The right to an obituary

The right to an obituary

: Ronald Reagan is eulogized and memoralized and buried. And some around the world don’t understand how we do this here. Some don’t understand why we — his political friends and foes — can remember only the good at a time like this and nevermind the “buts.”

But that is how we do it in America. We believe in a right to an obituary that pays tribute and remembers the good and says a fond farwell. So that is what we gave Ronald Reagan, (almost) all of us.

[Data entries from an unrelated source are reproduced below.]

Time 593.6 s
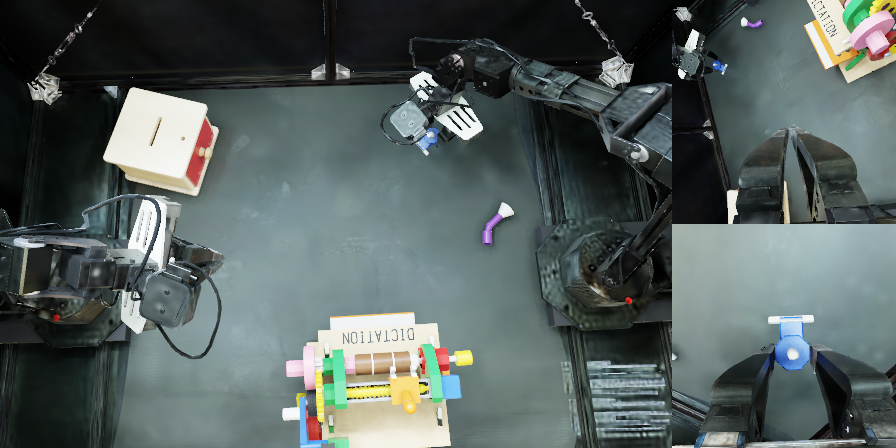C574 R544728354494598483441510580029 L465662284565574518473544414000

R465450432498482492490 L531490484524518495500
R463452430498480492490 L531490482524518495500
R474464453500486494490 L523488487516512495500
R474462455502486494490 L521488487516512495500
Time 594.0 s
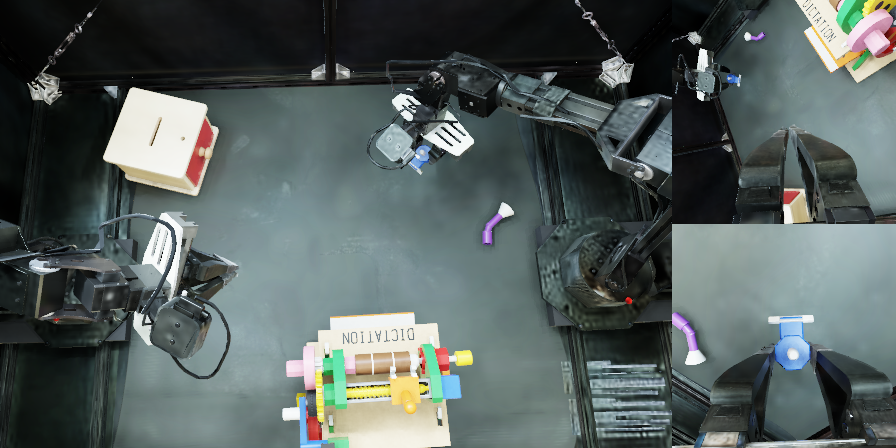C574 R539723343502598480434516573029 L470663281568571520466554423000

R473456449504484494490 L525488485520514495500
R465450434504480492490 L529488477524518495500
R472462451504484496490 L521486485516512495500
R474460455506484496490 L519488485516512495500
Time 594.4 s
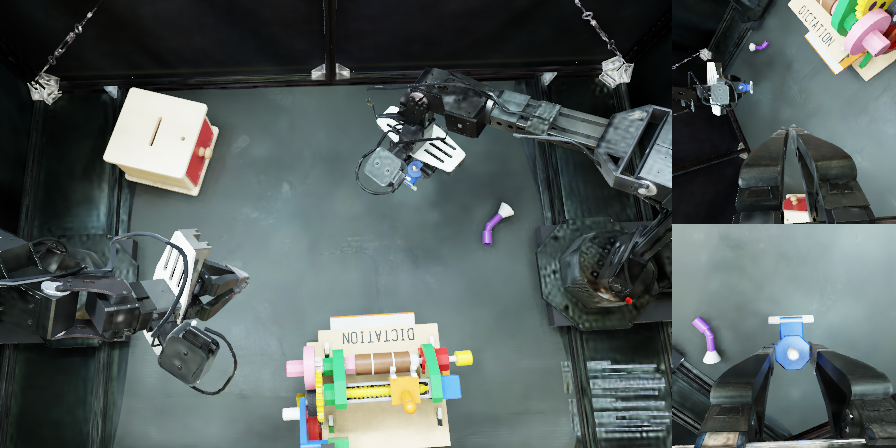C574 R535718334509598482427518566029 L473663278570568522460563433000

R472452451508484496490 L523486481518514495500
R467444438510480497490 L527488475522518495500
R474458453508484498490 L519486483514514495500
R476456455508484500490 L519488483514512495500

That is what I want. I always said when I worked on newspapers that the only fringe benefit I will ever get for having worked there is a nice obit. When I go, I expect obits to run wherever I worked: in Chicago and San Francisco and New York and Detroit and even Burlington, Iowa (perhaps that’s why I worked so many places, to get so many obits). I hope for the courtesy of an obit in even The Times. And I expect that when they briefly run through my checkered career, they leave out the black squares and omit the customary word “troubled” before the phrase “launch of Entertainment Weekly,” for example. I wish for a few nice words from family and friend.

That is how we say good-bye in America. I’m shocked when I read British obits that rehash the nasty bits in a life. I’m surprised when people expect us to dredge a life as we say farewell. That’s how others do it. That’s not how we do it.

Farewell, Mr. President, and rest in peace. Thank you for your service.